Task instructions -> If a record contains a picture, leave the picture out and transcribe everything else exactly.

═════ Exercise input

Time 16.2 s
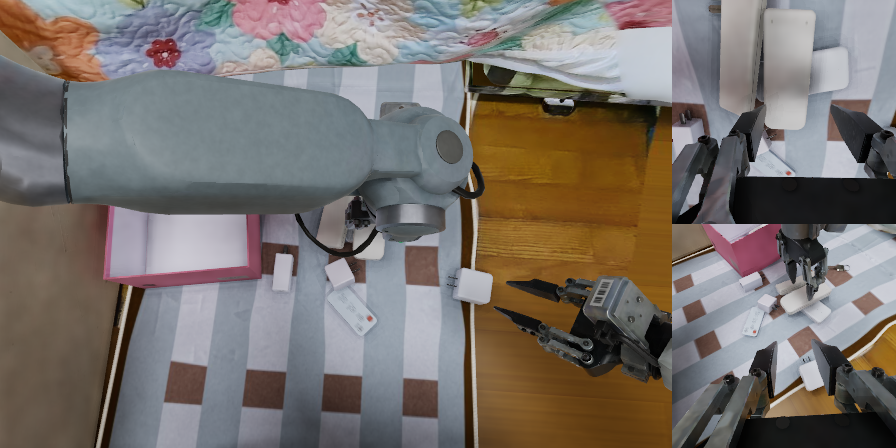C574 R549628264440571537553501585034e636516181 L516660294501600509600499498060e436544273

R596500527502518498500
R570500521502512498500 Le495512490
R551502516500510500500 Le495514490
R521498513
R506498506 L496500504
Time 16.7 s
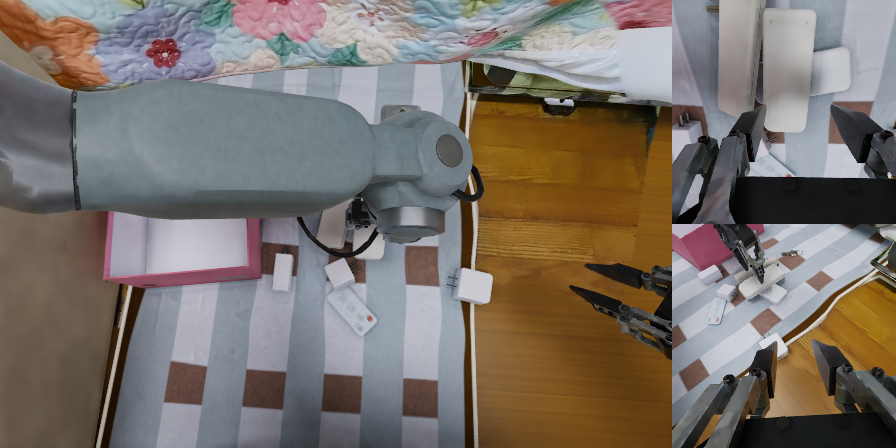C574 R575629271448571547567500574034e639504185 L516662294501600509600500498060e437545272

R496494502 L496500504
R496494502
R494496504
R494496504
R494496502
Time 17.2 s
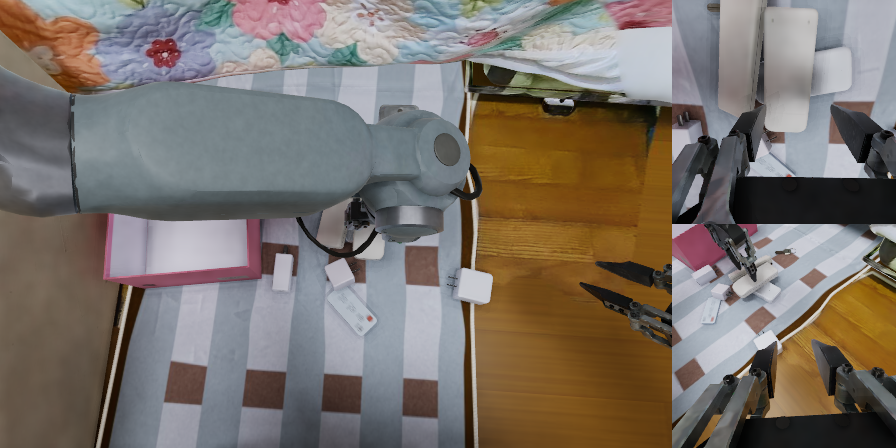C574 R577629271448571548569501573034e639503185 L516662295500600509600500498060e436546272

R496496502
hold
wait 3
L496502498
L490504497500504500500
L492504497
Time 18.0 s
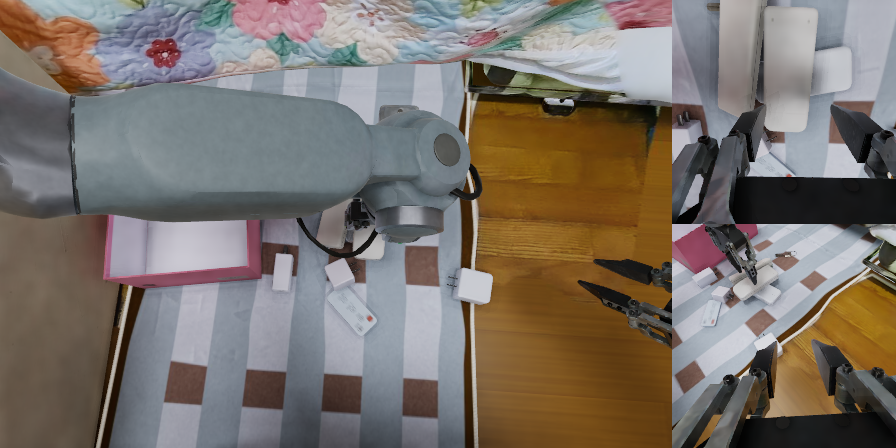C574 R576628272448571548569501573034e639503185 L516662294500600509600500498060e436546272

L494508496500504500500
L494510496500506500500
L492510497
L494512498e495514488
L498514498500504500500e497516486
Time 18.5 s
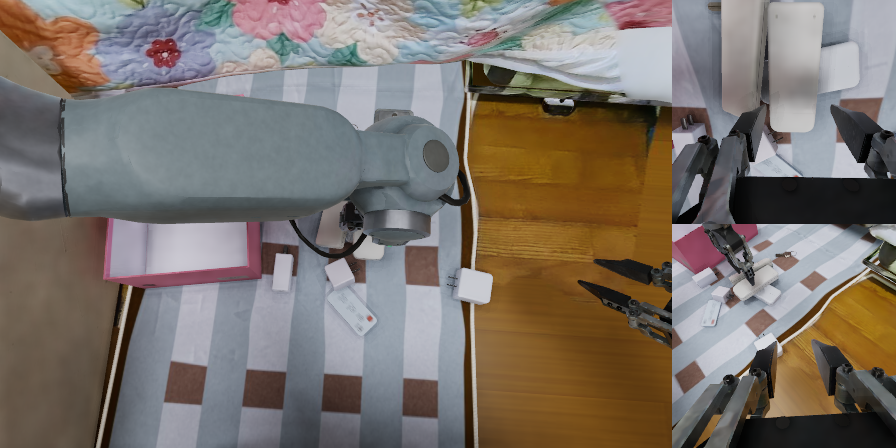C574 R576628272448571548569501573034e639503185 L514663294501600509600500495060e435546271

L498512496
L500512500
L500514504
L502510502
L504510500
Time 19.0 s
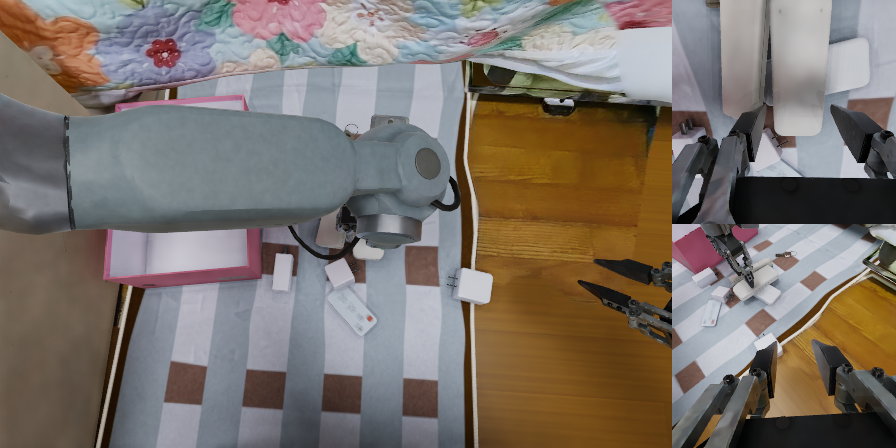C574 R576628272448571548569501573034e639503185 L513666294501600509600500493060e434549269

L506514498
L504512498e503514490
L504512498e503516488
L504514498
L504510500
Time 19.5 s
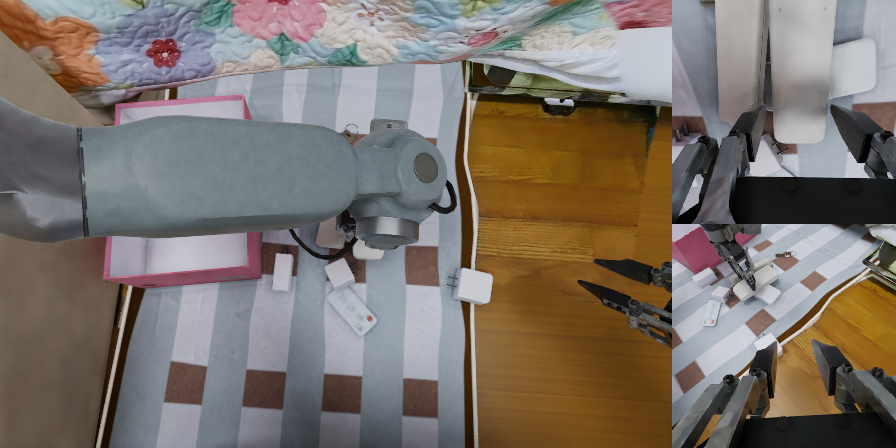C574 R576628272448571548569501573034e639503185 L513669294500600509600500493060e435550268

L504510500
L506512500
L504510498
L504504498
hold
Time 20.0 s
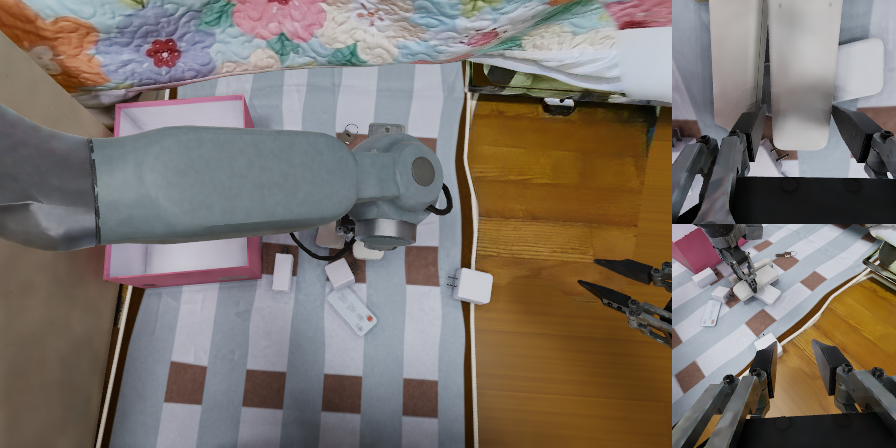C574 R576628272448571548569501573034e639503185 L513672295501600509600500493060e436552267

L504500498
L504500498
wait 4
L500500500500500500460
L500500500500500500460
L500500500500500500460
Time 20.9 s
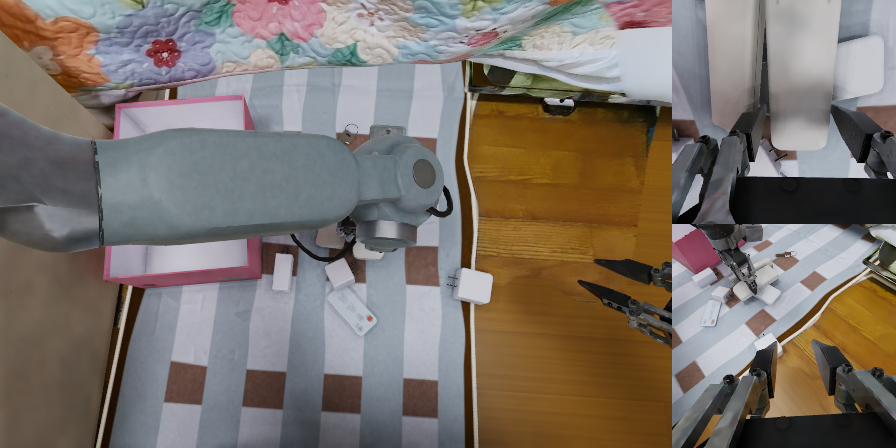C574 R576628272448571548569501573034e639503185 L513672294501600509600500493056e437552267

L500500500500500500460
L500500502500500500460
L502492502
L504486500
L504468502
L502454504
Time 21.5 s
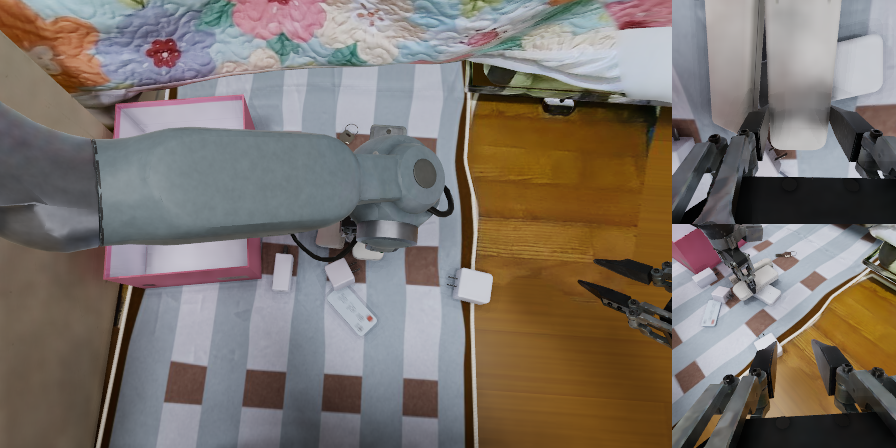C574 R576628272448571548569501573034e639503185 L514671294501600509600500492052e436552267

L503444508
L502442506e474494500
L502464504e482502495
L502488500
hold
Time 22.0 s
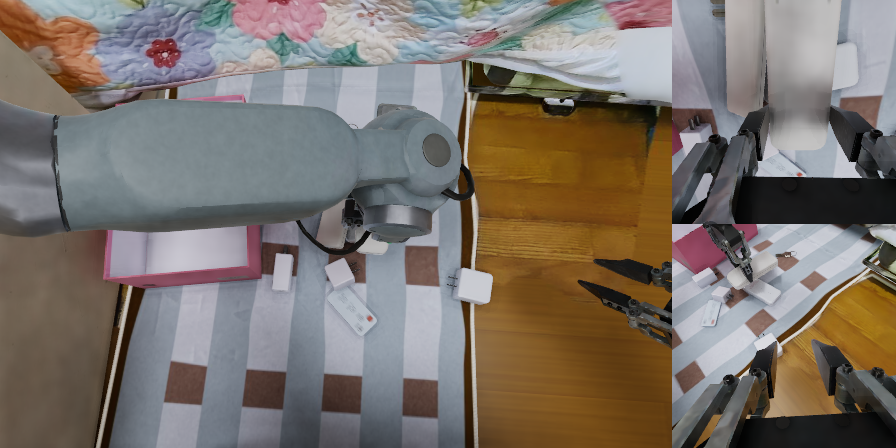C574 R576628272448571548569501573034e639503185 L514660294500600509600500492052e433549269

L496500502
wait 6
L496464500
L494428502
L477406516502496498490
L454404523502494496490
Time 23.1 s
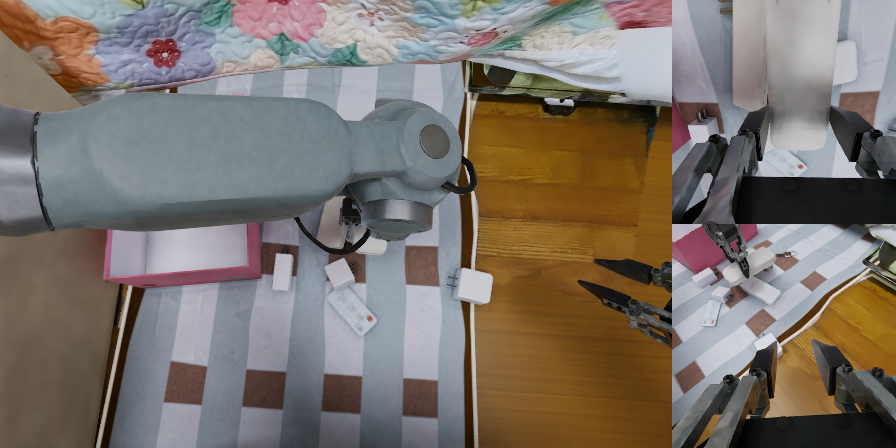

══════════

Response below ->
Time 16.2 s
C574 R549628264440571537553501585034e636516181 L516660294501600509600499498060e436544273

R596500527502518498500
R570500521502512498500 Le495512490
R551502516500510500500 Le495514490
R521498513
R506498506 L496500504
Time 16.7 s
C574 R575629271448571547567500574034e639504185 L516662294501600509600500498060e437545272

R496494502 L496500504
R496494502
R494496504
R494496504
R494496502
Time 17.2 s
C574 R577629271448571548569501573034e639503185 L516662295500600509600500498060e436546272

R496496502
hold
wait 3
L496502498
L490504497500504500500
L492504497
Time 18.0 s
C574 R576628272448571548569501573034e639503185 L516662294500600509600500498060e436546272

L494508496500504500500
L494510496500506500500
L492510497
L494512498e495514488
L498514498500504500500e497516486
Time 18.5 s
C574 R576628272448571548569501573034e639503185 L514663294501600509600500495060e435546271

L498512496
L500512500
L500514504
L502510502
L504510500
Time 19.0 s
C574 R576628272448571548569501573034e639503185 L513666294501600509600500493060e434549269

L506514498
L504512498e503514490
L504512498e503516488
L504514498
L504510500
Time 19.5 s
C574 R576628272448571548569501573034e639503185 L513669294500600509600500493060e435550268

L504510500
L506512500
L504510498
L504504498
hold
Time 20.0 s
C574 R576628272448571548569501573034e639503185 L513672295501600509600500493060e436552267

L504500498
L504500498
wait 4
L500500500500500500460
L500500500500500500460
L500500500500500500460
Time 20.9 s
C574 R576628272448571548569501573034e639503185 L513672294501600509600500493056e437552267

L500500500500500500460
L500500502500500500460
L502492502
L504486500
L504468502
L502454504
Time 21.5 s
C574 R576628272448571548569501573034e639503185 L514671294501600509600500492052e436552267

L503444508
L502442506e474494500
L502464504e482502495
L502488500
hold
Time 22.0 s
C574 R576628272448571548569501573034e639503185 L514660294500600509600500492052e433549269

L496500502
wait 6
L496464500
L494428502
L477406516502496498490
L454404523502494496490
Time 23.1 s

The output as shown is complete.